El precio final de la prestación del servicio es un elemento clave en la decisión de un cliente sobre si escoge un proyecto u otro. Ahora bien, hay que ir con cuidado porque la empresa o autónomo también tiene que tener un margen, no puede ser que sus costes superen a los ingresos. Por eso, al fijar el precio, hay que tener en cuenta los siguientes factores:
 

  • Cobertura de costes: evidentemente, los ingresos del pago que realiza el cliente deben de ser mayores a los costes que supone el trabajo. De aquí la importancia de elaborar más de un presupuesto. Lo ideal es poner un precio superior a la previsión de más costes elaborada.
     
  • Margen de beneficio: definir el beneficio que se quiere conseguir con la realización del trabajo. Es importante estimar las horas que se estará trabajando en el proyecto y a partir de aquí estipular un precio por hora por el cual la persona o equipo está dispuesto a trabajar.
     
  • Precio de mercado: normalmente, cuando una persona o empresa quiere llevar a cabo un proyecto pide presupuestos a varias compañías. Por eso es importante conocer los precios que pone la competencia para así estipularlo en un margen que sea próximo al general de mercado.
     
  • Servicios a ofrecer: el cliente no solamente se fija en el precio al elegir una u otra compañía, sino que también tiene en cuenta factores relacionados con el servicio como puede ser un servicio técnico fiable, el plazo de finalización, la confianza que se transmite… Todo ello hay que hacerlo valer para así poder ganar un poco de margen gracias a un precio un poco superior.

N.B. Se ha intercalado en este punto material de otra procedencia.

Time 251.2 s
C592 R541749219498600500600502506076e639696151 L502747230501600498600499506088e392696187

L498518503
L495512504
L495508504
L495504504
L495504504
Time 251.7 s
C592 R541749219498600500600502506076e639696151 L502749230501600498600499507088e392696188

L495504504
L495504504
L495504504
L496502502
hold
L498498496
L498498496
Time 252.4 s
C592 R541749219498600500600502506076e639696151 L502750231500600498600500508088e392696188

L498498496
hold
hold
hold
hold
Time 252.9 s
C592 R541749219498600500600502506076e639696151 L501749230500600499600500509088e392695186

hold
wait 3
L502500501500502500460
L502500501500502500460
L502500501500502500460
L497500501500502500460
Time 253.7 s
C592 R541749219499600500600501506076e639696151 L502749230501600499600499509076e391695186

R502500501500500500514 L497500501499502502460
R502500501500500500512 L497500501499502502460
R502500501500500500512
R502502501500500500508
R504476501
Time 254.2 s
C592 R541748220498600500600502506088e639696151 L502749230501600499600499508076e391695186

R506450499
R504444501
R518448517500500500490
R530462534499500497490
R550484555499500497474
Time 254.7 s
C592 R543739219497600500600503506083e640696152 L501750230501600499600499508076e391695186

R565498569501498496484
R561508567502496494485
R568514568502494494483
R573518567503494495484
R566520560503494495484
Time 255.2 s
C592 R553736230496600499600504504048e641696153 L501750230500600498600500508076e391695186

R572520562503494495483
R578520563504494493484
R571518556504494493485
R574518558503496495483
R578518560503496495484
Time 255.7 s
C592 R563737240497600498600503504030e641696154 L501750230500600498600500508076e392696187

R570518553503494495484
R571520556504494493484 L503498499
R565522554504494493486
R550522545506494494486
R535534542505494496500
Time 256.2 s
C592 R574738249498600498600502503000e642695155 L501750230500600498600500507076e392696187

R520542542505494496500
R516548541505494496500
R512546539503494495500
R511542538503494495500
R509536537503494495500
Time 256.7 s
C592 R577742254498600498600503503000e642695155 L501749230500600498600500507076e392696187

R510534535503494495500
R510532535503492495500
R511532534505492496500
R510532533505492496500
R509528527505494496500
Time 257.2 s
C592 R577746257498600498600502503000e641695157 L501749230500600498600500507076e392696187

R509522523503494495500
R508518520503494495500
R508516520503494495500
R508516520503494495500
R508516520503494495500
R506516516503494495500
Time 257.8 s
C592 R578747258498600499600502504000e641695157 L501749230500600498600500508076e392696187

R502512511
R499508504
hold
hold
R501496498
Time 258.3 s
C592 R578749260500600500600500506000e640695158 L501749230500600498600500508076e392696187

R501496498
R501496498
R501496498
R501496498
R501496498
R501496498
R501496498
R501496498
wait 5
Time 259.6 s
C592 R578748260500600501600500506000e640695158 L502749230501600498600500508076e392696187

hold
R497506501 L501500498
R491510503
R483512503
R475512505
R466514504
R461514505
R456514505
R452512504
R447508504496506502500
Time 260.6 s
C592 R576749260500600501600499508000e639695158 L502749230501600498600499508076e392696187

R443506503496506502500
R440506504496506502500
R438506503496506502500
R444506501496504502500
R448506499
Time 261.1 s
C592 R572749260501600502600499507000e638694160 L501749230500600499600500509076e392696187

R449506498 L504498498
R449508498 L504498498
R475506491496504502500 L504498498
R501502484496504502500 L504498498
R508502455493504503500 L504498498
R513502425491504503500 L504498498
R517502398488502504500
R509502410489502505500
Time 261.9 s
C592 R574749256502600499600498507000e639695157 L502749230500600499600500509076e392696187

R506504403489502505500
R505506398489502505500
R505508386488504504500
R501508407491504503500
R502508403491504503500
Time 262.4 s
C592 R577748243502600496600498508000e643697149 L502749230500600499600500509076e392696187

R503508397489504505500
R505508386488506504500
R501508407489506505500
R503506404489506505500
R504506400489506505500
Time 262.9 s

¿Qué errores hay que evitar al fijar un precio?

Hay que ser capaz de encontrar el precio justo, ni muy superior ni muy inferior al de la competencia:
 

  • Precio demasiado bajo: con la finalidad de conseguir el cliente, hay quien decide rebajar el margen al máximo y acaba fijando un precio muy por debajo del de la competencia. En este caso, no solamente se devalúa el valor del trabajo, sino que el cliente piensa que no se es competente o que se utilizarán materiales que no son los adecuados y rechazará la oferta por temor a que el trabajo no se lleve a cabo correctamente.
     
  • Precio demasiado alto: aunque se ofrezca una serie de servicios que dan un gran valor añadido al trabajo a realizar, si el precio es muy superior a la media el cliente lo rechazará porque no le compensa pagar el precio superior a cambio de los servicios ofrecidos.